Matteo Renzi, senatore e leader Italia Viva, rivolgendosi al mondo agricolo, ha sottolineato l’importanza di governare i processi globali, non di fermarli. “Non potete bloccare la globalizzazione - ha detto - ma potete e dovete governarla, perché i prodotti italiani hanno una forza unica nel mondo. Il punto è che senza la politica non si va da nessuna parte. Se la politica rinuncia al suo ruolo, lascia spazio ai potentati e ai mercati. Il mondo sarà salvato dalla politica, non dai tecnocrati”. Renzi ha anche parlato della riforma della Politica Agricola Comunitaria (Pac): “l’Europa si trova davanti a una scelta cruciale: stanno per tagliare la Pac.
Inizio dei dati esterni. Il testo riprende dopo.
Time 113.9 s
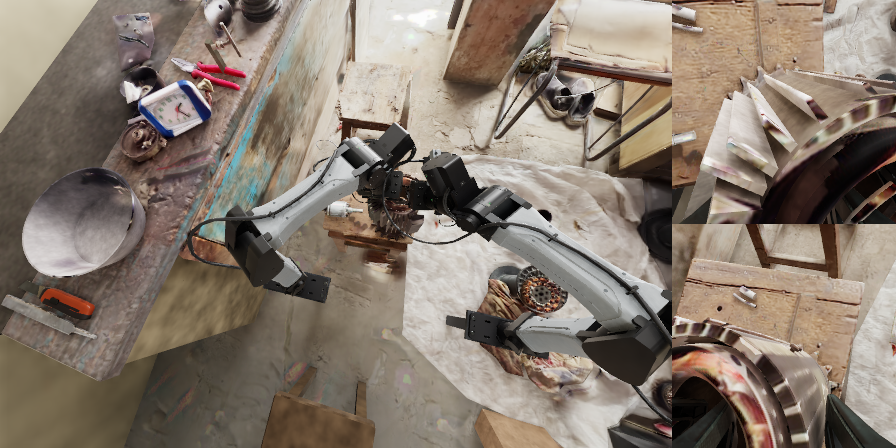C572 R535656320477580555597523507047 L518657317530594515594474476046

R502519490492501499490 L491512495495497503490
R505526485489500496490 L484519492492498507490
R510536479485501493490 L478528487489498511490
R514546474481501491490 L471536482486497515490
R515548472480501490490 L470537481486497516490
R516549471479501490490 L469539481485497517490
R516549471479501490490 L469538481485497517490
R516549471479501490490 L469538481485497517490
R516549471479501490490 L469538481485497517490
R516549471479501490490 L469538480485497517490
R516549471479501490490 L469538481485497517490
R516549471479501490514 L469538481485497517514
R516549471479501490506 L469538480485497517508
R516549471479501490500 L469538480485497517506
Va bene discutere di geopolitica, ma qui siamo davanti a un problema concreto e immediato”. Ed ancora, “se l’Ucraina entrerà, come è giusto che sia, bisogna però capire che l’ingresso di un Paese con una struttura agricola così vasta rischia di ridurre ulteriormente le risorse per tutti gli altri. Noi siamo favorevoli all’allargamento, ma dobbiamo essere consapevoli che questo può avere un impatto devastante sui prossimi dieci anni e su tanti lavoratori del settore agricolo”. L’ex Premier ha poi sottolineato la necessità di un impegno comune a livello europeo: “se la Pac verrà ridimensionata come qualcuno a Bruxelles auspica, non sarà un problema solo per Coldiretti o per chi lavora nei campi: sarà un problema per l’Italia intera. O ci rendiamo conto che questa è un’emergenza nazionale, oppure non andremo da nessuna parte nel difendere l’agricoltura italiana. Serve un grande patto bipartisan tra destra e sinistra per andare in Europa insieme. Lì non esiste governo o opposizione come in Italia: esiste l’interesse nazionale. Sulla Pac togliamoci le maglie dei nostri partiti e indossiamo quella della nazionale. È l’unico modo per difendere davvero l’agricoltura del nostro Paese”.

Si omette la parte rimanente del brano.